Introduction to LLM Context Window Extension
LLMs like GPT-3 have shown exceptional ability in generating coherent and contextually relevant text. However, their capability is inherently constrained by the size of their context window – the amount of text they can consider at any given time. While LLMs are typically pre-trained on a fixed size, real-world applications often require processing much longer texts. This research focuses on overcoming the context window size limitation in LLMs, which is crucial for tasks that demand a broader understanding of context, such as summarizing long documents or maintaining lengthy conversations.

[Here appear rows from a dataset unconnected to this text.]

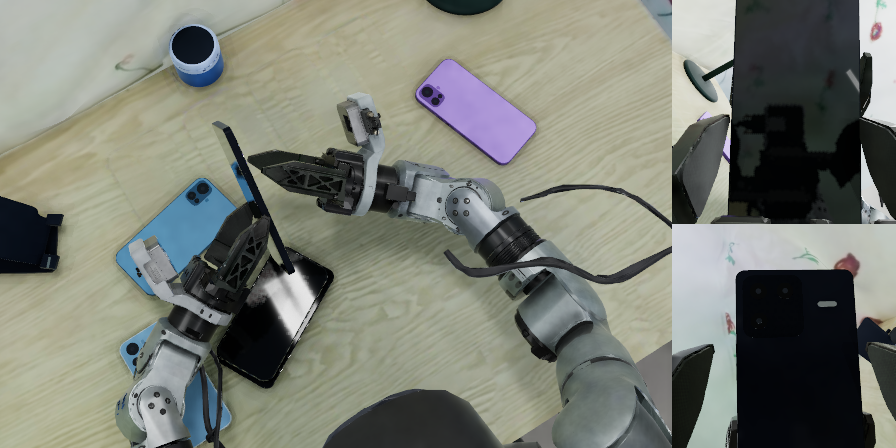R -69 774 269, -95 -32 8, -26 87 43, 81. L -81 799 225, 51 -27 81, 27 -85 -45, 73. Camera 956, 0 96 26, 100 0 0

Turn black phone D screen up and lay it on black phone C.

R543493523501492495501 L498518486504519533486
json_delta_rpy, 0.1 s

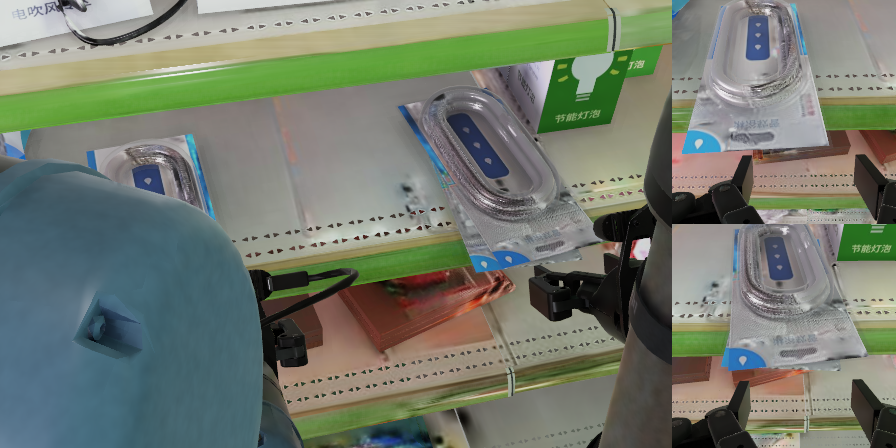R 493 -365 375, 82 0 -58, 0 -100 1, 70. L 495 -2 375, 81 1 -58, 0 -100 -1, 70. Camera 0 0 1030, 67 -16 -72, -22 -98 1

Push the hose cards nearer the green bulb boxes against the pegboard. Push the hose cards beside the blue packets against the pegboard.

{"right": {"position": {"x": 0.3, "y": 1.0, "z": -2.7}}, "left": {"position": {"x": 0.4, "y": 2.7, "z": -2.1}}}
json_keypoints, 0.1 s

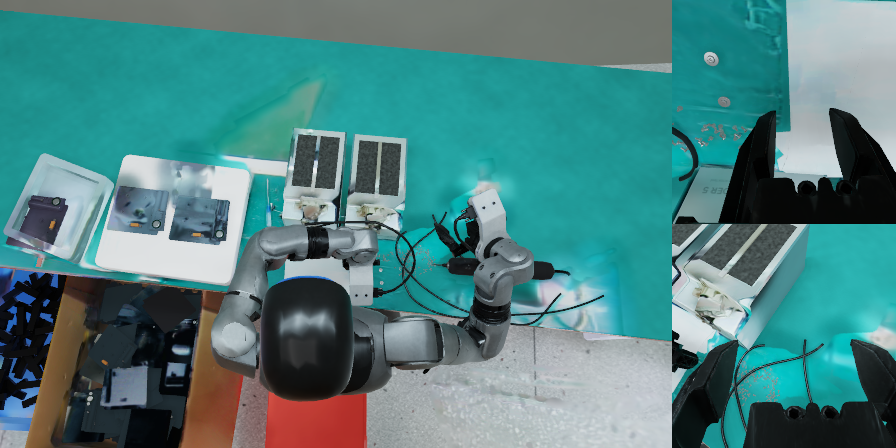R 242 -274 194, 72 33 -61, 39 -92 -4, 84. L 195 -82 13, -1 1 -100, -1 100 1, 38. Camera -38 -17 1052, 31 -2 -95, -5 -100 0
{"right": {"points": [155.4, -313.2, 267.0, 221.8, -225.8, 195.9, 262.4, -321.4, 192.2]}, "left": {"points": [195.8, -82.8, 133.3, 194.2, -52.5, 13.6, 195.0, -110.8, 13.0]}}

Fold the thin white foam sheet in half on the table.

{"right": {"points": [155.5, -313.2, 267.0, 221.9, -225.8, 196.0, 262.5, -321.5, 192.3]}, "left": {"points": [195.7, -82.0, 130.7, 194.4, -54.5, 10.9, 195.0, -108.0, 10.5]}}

Rotary Position Embedding (RoPE)
A critical aspect of the current generation of LLMs is position encoding, which helps the models understand the order of words. Rotary Position Embedding (RoPE) is a popular method for encoding positional information in state-of-the-art LLMs. It encodes positions into the input embeddings through a rotational transformation in the complex plane. This strategy allows the models to maintain the relative order of words or tokens, an essential factor for generating coherent outputs.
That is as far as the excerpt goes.